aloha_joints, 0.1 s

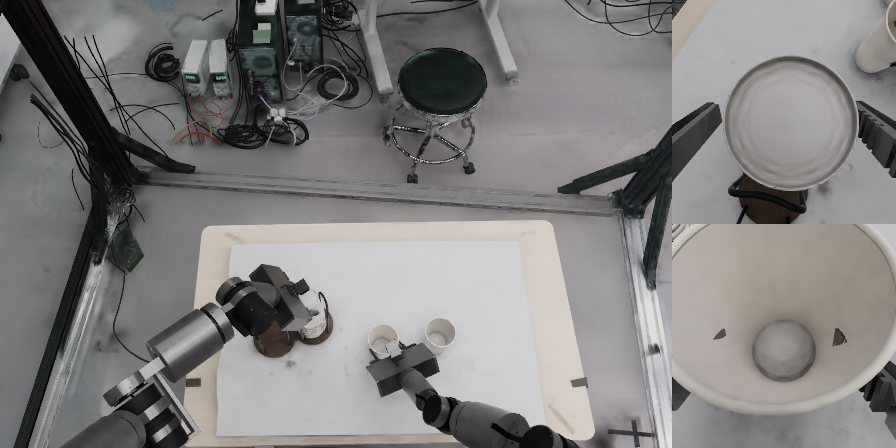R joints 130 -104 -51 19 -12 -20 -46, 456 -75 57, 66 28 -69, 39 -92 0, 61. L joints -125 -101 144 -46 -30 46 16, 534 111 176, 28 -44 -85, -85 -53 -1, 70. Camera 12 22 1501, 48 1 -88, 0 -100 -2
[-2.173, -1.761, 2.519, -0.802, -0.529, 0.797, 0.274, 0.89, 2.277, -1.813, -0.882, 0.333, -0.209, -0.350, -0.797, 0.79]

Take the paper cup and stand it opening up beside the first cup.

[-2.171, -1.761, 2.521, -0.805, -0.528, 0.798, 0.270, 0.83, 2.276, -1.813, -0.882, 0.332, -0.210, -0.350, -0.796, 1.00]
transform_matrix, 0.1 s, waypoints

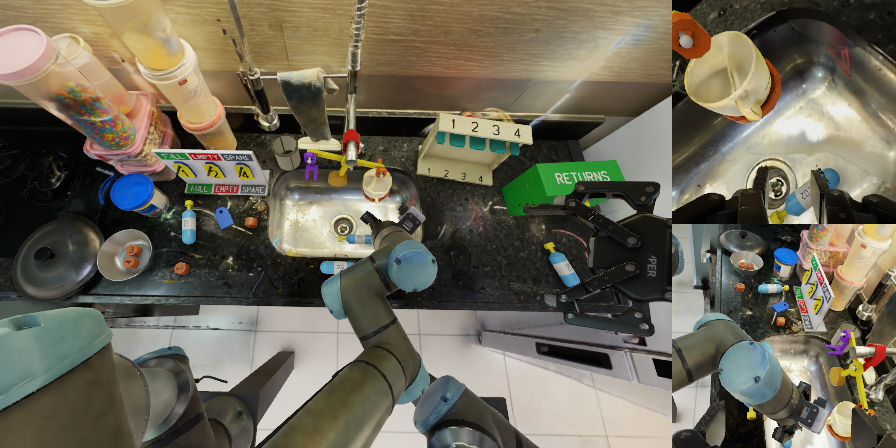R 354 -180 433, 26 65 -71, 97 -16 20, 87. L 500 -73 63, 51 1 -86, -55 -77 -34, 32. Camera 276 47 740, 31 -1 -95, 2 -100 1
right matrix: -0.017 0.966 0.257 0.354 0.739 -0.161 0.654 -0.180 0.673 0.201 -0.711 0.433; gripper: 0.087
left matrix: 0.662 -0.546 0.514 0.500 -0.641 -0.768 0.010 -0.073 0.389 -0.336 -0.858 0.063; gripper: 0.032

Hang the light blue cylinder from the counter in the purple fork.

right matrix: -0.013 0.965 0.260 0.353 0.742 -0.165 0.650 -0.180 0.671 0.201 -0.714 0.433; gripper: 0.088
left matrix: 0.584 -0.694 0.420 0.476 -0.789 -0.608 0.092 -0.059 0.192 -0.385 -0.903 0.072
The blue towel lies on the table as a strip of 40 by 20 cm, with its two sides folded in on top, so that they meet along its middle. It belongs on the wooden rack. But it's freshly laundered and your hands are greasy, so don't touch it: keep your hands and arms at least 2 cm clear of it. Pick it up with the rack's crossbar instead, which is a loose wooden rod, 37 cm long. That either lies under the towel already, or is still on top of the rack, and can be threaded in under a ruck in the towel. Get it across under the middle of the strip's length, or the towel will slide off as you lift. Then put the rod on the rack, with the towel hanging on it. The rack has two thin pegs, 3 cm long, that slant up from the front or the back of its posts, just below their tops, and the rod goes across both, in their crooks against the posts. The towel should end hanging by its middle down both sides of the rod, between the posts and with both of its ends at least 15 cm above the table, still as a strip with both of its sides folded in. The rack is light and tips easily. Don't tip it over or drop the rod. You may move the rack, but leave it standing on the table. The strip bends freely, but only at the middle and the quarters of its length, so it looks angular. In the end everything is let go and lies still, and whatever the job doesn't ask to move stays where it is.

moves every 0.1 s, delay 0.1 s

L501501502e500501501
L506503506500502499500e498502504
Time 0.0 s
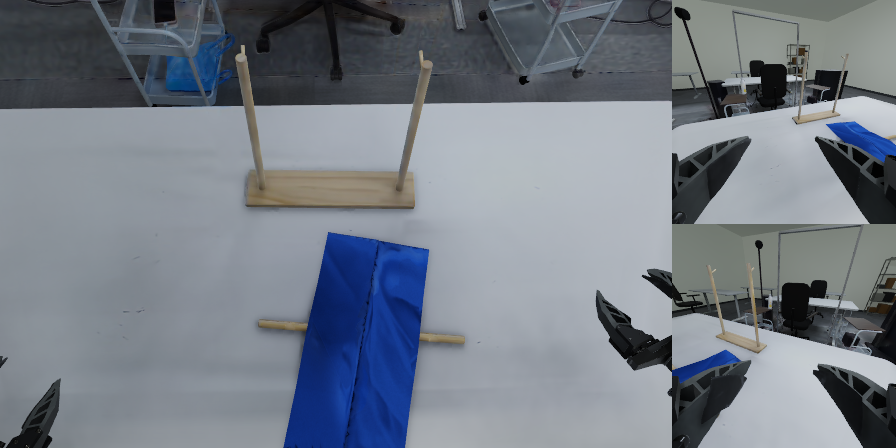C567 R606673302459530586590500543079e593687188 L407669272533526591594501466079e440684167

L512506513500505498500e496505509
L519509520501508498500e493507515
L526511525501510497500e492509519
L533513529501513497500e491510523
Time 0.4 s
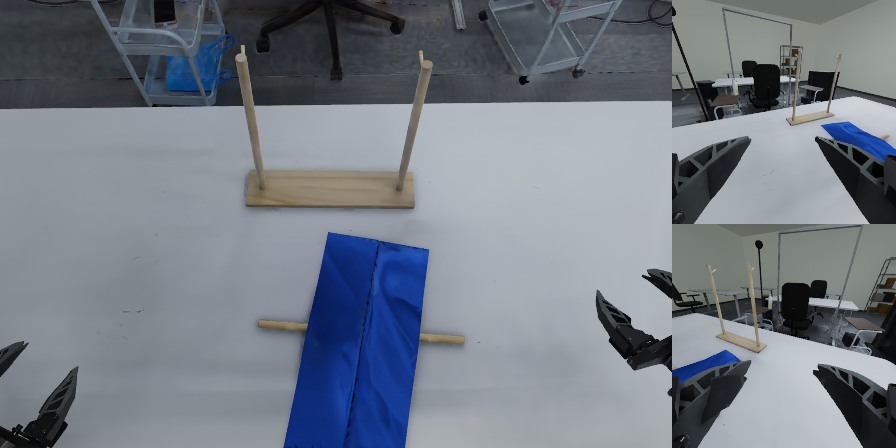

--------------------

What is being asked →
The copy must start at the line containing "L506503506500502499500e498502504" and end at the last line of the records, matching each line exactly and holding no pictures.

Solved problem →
L506503506500502499500e498502504
Time 0.0 s
C567 R606673302459530586590500543079e593687188 L407669272533526591594501466079e440684167

L512506513500505498500e496505509
L519509520501508498500e493507515
L526511525501510497500e492509519
L533513529501513497500e491510523
Time 0.4 s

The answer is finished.